Further, we constructed an attributes-level validation metric to quantify the accuracy of web-scraped job attributes. For each matched job, we compared key fields—including Open & closing dates, Pay scale & grade, Job family (Series), Department, open and closing dates, and Location—between the INSIGHT + database and the original USAJOBS posting. Each attribute match was coded as 1 and a mismatch as 0. More precisely, we compute the accuracy score for all categories \(c\) in job postings j by percentage using this formula:

$$Accurac{y}_{j\in k}=\frac{{N}_{j}^{c}}{{N}_{j}}$$
(1)

Where \({N}_{j}^{c}\) is the number of correctly matched categories for job posting j in the random sample. Nj is the total number of categories assessed for job posting j in the random sample. To calculate the overall accuracy for all job postings in the random sample:

$$Accurac{y}_{sample}=\frac{{\Sigma }_{j\in k}{N}_{j}^{c}}{{\Sigma }_{j\in k}{N}_{j}}$$
(2)

This formula provides the aggregated accuracy by computing the ratio of correctly matched categories to the total number of categories assessed for all job postings j within the sample k. We randomly sampled 370,269 job postings from 2 million job postings and the attribute-level match rate across all jobs was 97.78%, supporting the reliability of the job attributes extraction and integration procedures.

Table 2 shows specific accuracy scores for each attribute. Accuracy scores represent the percentage of correctly matched categories for each attribute: Open & Closing Dates (98.93%), Pay Scale & Grade (99.99%), Job Family Series (98.97%), Department (100%), and Location (99.87%).

Table 2 Scraped Job Attribute-level Accuracy Result.

Validation #2: Hiring accession trend

We additionally benchmarked our database against official hiring outcome data from FedScope, US OPM’s official workforce statistics platform.
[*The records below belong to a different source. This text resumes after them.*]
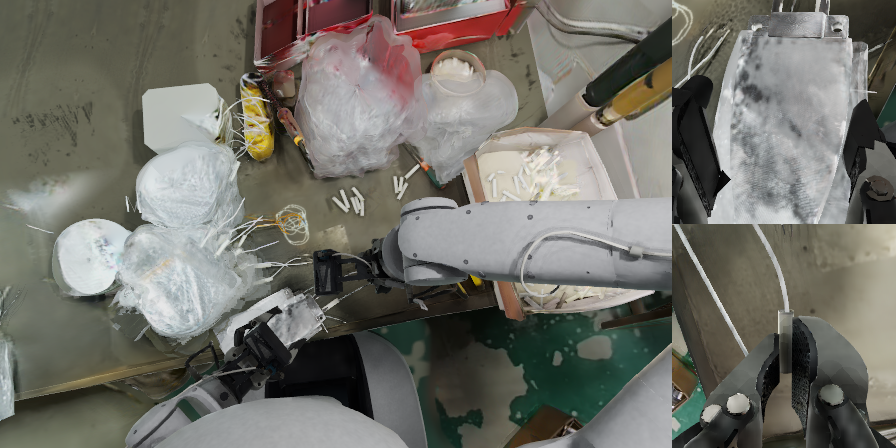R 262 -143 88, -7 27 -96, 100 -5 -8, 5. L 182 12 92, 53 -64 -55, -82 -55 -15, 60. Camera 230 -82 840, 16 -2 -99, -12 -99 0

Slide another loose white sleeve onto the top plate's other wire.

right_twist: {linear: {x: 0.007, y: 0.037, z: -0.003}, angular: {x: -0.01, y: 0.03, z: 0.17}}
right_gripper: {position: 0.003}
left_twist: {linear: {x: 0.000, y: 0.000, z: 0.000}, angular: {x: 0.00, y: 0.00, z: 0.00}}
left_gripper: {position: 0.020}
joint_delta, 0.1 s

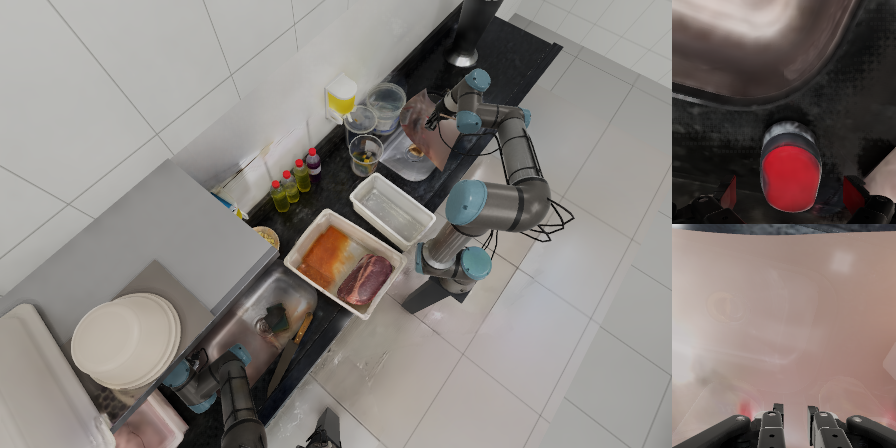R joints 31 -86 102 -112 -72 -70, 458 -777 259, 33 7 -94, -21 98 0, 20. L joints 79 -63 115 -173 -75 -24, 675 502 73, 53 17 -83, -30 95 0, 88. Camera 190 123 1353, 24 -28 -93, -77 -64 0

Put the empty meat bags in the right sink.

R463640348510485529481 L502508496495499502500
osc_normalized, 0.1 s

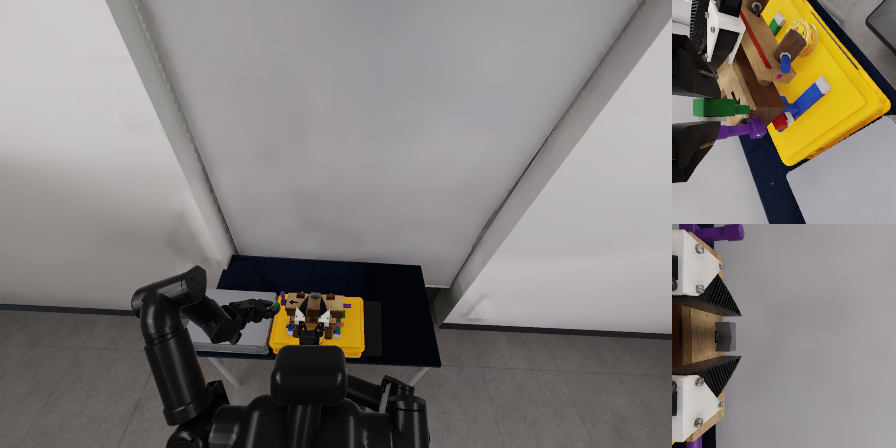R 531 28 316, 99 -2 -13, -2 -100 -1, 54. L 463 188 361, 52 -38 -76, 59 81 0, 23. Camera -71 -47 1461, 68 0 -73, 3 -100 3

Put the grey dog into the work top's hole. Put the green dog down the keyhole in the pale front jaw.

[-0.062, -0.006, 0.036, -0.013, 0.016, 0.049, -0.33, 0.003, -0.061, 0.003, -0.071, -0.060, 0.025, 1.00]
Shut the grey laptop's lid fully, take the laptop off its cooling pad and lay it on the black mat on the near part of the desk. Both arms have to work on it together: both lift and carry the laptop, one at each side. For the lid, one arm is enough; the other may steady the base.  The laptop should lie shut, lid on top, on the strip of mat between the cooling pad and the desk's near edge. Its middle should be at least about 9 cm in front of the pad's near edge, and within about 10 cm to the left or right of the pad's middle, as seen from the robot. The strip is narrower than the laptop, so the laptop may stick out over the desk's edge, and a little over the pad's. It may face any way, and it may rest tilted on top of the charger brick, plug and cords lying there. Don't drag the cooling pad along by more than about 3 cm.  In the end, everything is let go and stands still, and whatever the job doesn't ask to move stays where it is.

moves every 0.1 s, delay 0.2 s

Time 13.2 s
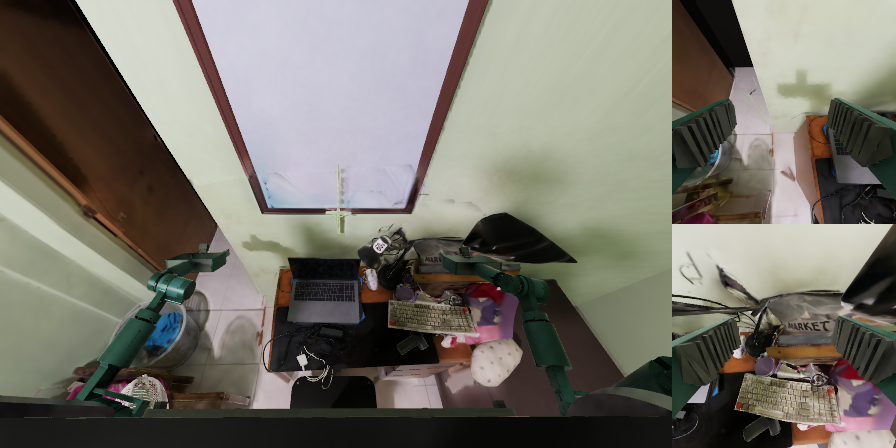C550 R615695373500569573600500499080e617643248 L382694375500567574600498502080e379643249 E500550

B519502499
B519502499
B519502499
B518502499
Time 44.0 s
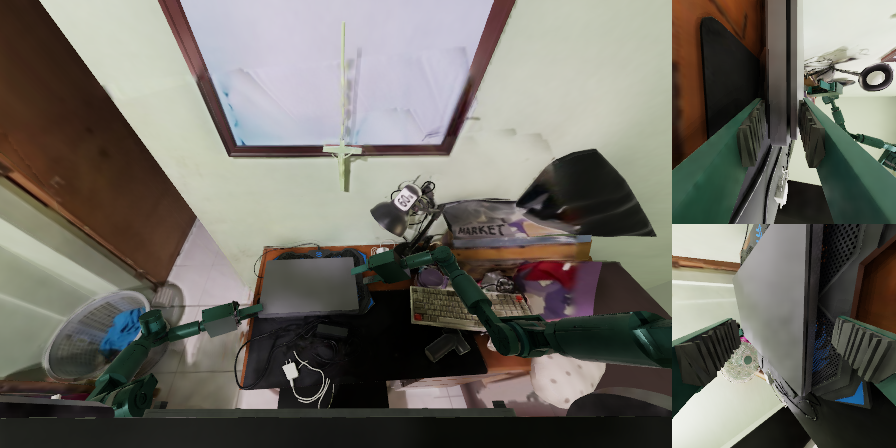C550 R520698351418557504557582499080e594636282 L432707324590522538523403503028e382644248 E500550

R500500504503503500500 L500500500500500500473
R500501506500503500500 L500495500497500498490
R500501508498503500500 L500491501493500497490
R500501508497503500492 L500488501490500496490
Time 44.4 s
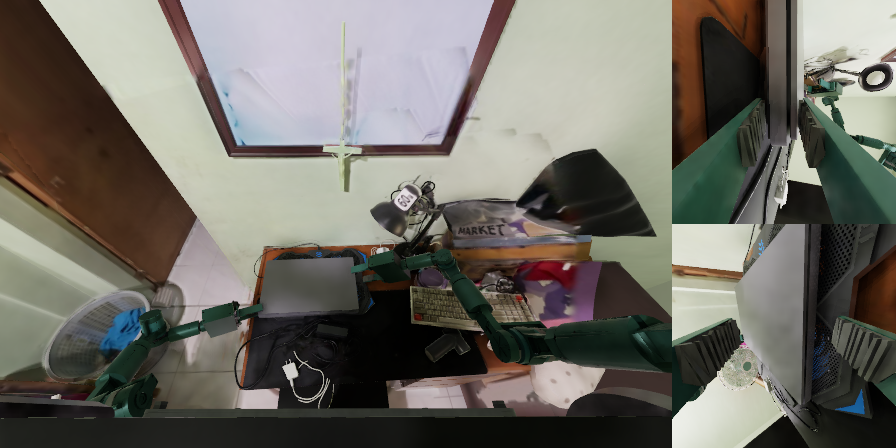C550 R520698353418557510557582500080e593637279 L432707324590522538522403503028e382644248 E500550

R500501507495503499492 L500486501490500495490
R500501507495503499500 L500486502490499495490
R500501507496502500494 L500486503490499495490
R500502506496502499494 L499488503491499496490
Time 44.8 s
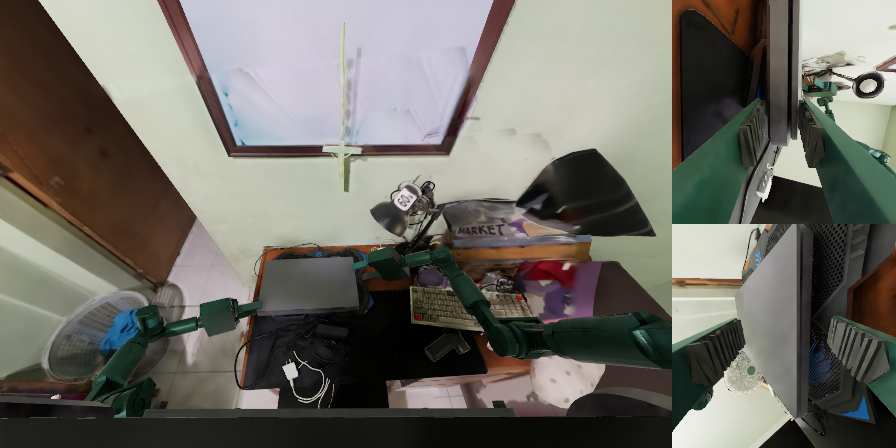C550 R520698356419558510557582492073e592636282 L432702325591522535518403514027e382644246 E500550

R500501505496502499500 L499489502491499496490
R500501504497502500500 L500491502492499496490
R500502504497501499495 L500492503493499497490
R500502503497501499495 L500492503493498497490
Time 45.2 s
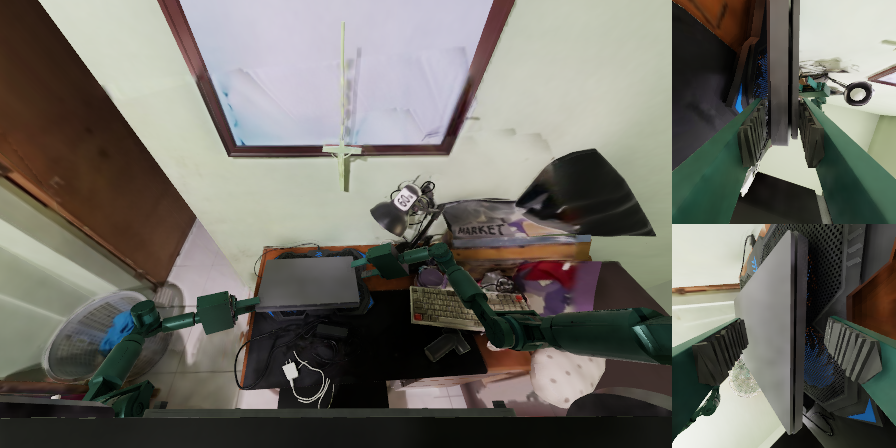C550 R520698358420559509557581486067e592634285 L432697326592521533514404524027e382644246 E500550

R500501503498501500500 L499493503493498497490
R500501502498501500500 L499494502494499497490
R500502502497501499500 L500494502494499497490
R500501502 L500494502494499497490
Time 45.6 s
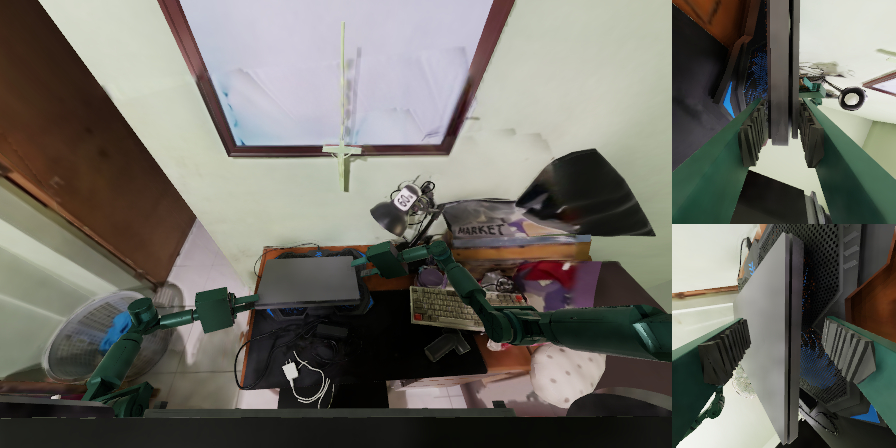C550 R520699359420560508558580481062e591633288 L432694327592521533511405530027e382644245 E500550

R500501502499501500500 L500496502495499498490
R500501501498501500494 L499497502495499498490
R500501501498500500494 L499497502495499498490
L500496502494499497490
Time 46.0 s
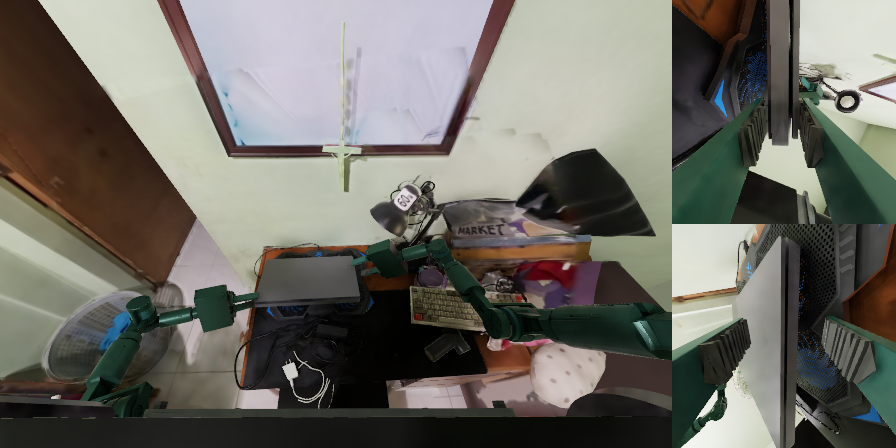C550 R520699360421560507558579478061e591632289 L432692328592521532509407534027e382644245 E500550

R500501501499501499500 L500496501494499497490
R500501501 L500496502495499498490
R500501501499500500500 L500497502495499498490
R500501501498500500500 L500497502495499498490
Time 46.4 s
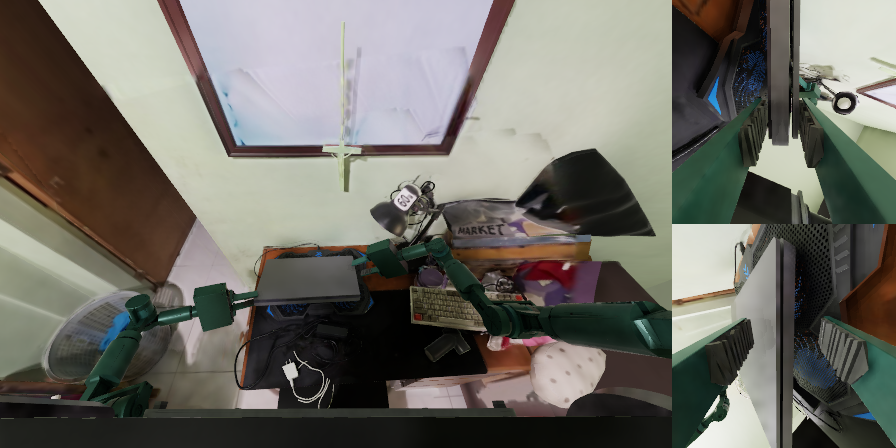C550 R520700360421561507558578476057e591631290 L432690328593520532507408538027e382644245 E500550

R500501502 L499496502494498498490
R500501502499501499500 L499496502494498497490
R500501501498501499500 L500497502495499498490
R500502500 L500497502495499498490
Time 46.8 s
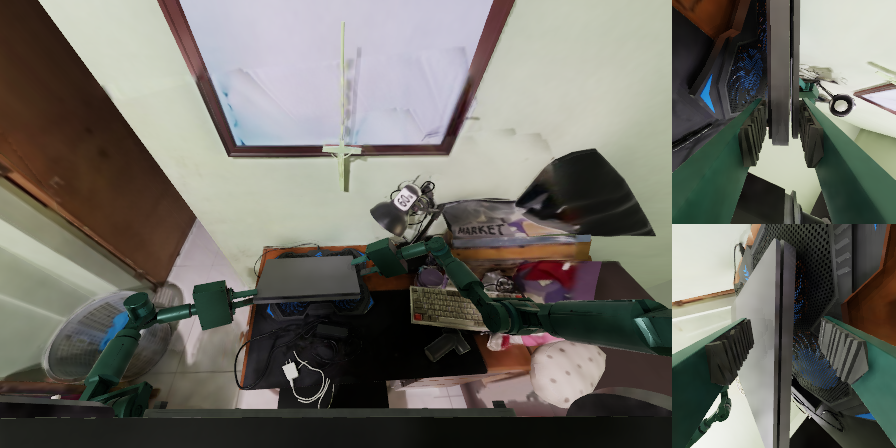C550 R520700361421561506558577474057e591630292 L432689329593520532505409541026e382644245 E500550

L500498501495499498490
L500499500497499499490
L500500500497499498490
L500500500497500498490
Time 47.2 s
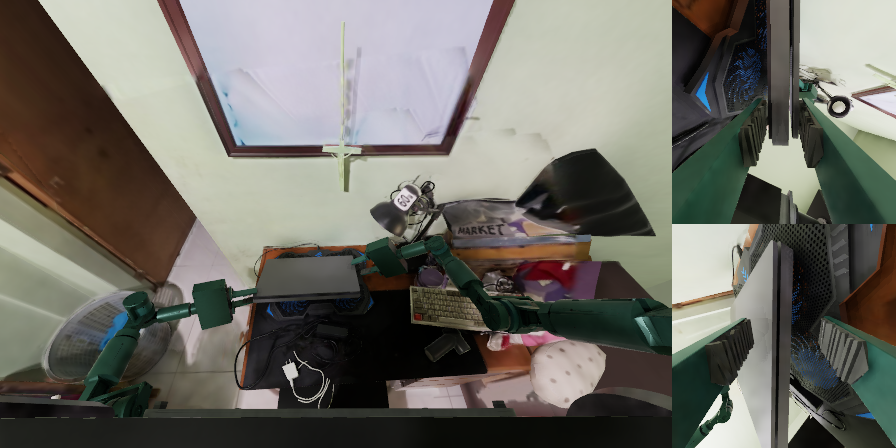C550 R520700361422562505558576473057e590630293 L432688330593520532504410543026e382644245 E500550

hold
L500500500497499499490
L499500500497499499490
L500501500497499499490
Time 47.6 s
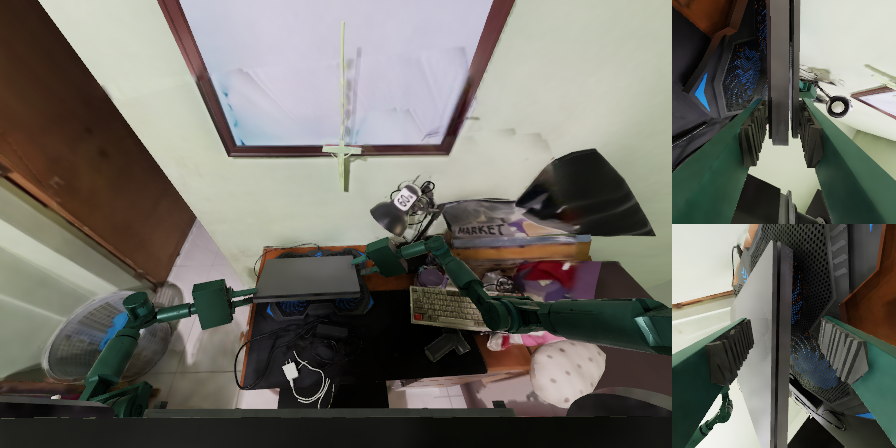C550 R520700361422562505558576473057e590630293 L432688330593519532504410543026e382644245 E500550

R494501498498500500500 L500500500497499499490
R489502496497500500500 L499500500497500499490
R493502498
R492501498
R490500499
We used the count of selections of job announcements in the GSA dataset as a proxy measure for hiring outcome and aggregated at the agency-year level. Then compared it with accession trends reported in FedScope. It is important to note that perfect alignment is not expected, as the GSA dataset reflects hiring assessments and selection outcomes, while FedScope reports formal personnel accessions based on post-onboarding administrative records. Discrepancies may arise due to attrition between selection and actual hire, differences in data reporting scope and timing, varying definitions of hire (direct hire vs. transfer-in), and inconsistent integration between HR systems across different government agencies. Additionally, the GSA dataset may exclude certain agencies, suppress small-sample data for privacy reasons, or reflect preliminary selection outcomes that do not result in finalized employment, all of which contribute to potential mismatches with US OPM’s aggregated workforce counts. Nonetheless, our validation shows a strong positive correlation (r = 0.92) between selection trends in the INSIGHT + dataset and hiring accession counts in FedScope, demonstrating that the GSA dataset offers a robust and predictive signal for broader hiring patterns. This finding supports the utility of the GSA dataset for labor market analysis, even if exact parity with official workforce totals is not expected.

Usage Notes

In addition to direct use of the static dataset, researchers may find value in linking the database to external contextual information. For example, the dataset can be combined with Political Environment Metrics, which capture election outcomes, partisan dynamics, public opinion indicators, and related state-level political conditions. By connecting these variables through the shared state–election cycle identifiers, users can analyze how changes in the political environment shape agency operations, hiring priorities, and labor market outcomes. Furthermore, while outside the scope of this Data Descriptor, we are developing an automated data collection pipeline to facilitate recurring updates of job postings and metadata from USAJOBS.gov. This infrastructure is intended to minimize data latency and provide users with more timely snapshots of federal workforce dynamics, complementing the static dataset described here.